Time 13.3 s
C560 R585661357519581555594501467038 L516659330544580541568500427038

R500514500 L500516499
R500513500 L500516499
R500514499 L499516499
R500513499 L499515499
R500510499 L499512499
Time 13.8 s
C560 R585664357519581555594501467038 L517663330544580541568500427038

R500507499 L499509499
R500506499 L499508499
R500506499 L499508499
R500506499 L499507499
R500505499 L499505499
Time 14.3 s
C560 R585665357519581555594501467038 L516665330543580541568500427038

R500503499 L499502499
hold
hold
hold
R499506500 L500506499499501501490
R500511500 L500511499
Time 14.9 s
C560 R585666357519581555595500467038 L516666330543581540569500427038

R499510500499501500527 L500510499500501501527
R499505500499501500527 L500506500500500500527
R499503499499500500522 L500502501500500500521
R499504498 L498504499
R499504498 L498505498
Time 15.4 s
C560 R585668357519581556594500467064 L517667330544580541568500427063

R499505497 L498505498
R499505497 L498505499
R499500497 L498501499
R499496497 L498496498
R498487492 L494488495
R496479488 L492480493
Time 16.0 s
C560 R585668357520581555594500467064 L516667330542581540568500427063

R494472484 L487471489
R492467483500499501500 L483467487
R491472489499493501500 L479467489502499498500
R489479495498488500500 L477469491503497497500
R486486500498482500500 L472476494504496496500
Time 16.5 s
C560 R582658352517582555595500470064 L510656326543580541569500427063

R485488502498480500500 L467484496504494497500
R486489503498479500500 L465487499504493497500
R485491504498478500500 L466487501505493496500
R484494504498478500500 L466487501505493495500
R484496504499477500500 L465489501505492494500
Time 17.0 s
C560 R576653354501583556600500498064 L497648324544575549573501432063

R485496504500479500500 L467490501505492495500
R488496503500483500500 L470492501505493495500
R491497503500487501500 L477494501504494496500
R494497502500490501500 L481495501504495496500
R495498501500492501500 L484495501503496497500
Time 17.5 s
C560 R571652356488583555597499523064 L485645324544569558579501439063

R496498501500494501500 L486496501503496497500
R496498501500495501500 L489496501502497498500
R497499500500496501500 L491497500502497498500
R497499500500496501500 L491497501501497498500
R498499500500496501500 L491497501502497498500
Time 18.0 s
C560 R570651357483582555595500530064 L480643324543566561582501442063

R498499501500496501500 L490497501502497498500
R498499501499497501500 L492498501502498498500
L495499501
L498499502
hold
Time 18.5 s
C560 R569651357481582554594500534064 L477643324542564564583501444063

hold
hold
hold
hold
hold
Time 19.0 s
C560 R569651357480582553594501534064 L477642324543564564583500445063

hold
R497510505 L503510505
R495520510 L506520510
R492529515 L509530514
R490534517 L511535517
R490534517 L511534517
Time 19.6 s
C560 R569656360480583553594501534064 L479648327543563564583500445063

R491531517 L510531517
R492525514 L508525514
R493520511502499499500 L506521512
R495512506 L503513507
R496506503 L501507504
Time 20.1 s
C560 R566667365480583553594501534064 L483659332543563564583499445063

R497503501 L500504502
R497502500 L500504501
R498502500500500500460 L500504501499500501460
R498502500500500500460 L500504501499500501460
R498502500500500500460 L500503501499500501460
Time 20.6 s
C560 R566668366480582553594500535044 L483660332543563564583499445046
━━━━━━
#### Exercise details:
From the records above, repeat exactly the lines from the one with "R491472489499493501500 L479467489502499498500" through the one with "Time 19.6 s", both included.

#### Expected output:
R491472489499493501500 L479467489502499498500
R489479495498488500500 L477469491503497497500
R486486500498482500500 L472476494504496496500
Time 16.5 s
C560 R582658352517582555595500470064 L510656326543580541569500427063

R485488502498480500500 L467484496504494497500
R486489503498479500500 L465487499504493497500
R485491504498478500500 L466487501505493496500
R484494504498478500500 L466487501505493495500
R484496504499477500500 L465489501505492494500
Time 17.0 s
C560 R576653354501583556600500498064 L497648324544575549573501432063

R485496504500479500500 L467490501505492495500
R488496503500483500500 L470492501505493495500
R491497503500487501500 L477494501504494496500
R494497502500490501500 L481495501504495496500
R495498501500492501500 L484495501503496497500
Time 17.5 s
C560 R571652356488583555597499523064 L485645324544569558579501439063

R496498501500494501500 L486496501503496497500
R496498501500495501500 L489496501502497498500
R497499500500496501500 L491497500502497498500
R497499500500496501500 L491497501501497498500
R498499500500496501500 L491497501502497498500
Time 18.0 s
C560 R570651357483582555595500530064 L480643324543566561582501442063

R498499501500496501500 L490497501502497498500
R498499501499497501500 L492498501502498498500
L495499501
L498499502
hold
Time 18.5 s
C560 R569651357481582554594500534064 L477643324542564564583501444063

hold
hold
hold
hold
hold
Time 19.0 s
C560 R569651357480582553594501534064 L477642324543564564583500445063

hold
R497510505 L503510505
R495520510 L506520510
R492529515 L509530514
R490534517 L511535517
R490534517 L511534517
Time 19.6 s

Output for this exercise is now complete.